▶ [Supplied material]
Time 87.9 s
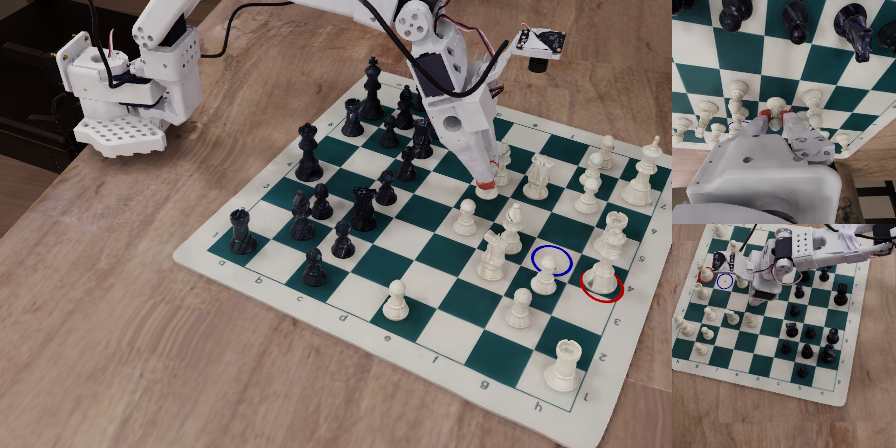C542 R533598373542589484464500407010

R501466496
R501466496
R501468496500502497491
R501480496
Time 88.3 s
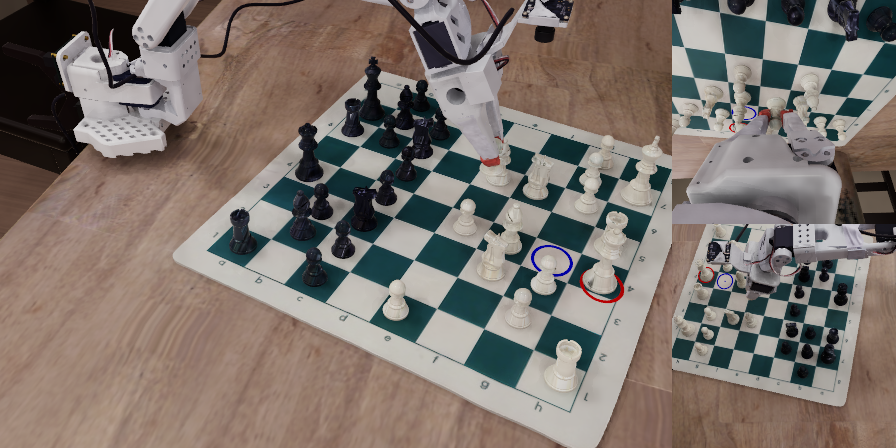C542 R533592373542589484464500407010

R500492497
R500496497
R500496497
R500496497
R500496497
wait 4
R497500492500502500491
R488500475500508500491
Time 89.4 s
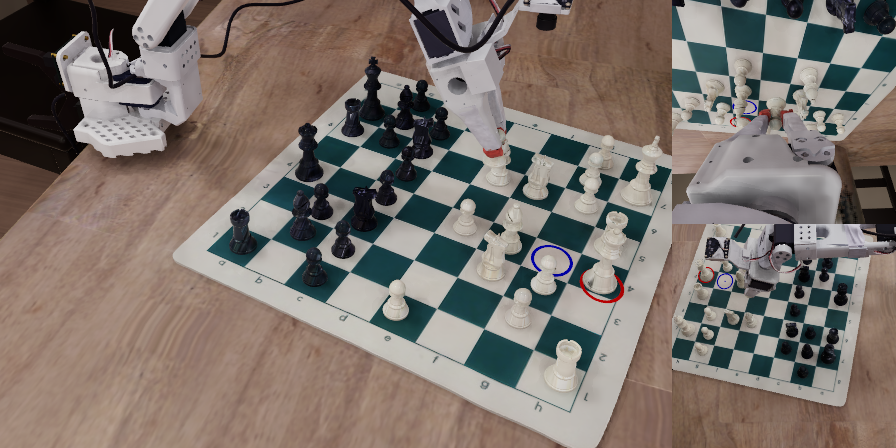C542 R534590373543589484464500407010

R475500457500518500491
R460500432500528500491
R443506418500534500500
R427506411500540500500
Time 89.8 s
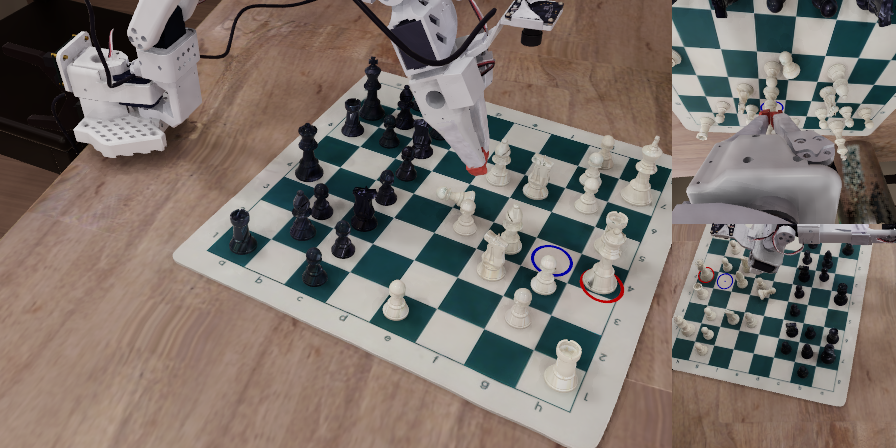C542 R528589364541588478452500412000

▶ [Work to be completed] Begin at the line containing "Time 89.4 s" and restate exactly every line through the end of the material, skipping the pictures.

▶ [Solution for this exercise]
Time 89.4 s
C542 R534590373543589484464500407010

R475500457500518500491
R460500432500528500491
R443506418500534500500
R427506411500540500500
Time 89.8 s
C542 R528589364541588478452500412000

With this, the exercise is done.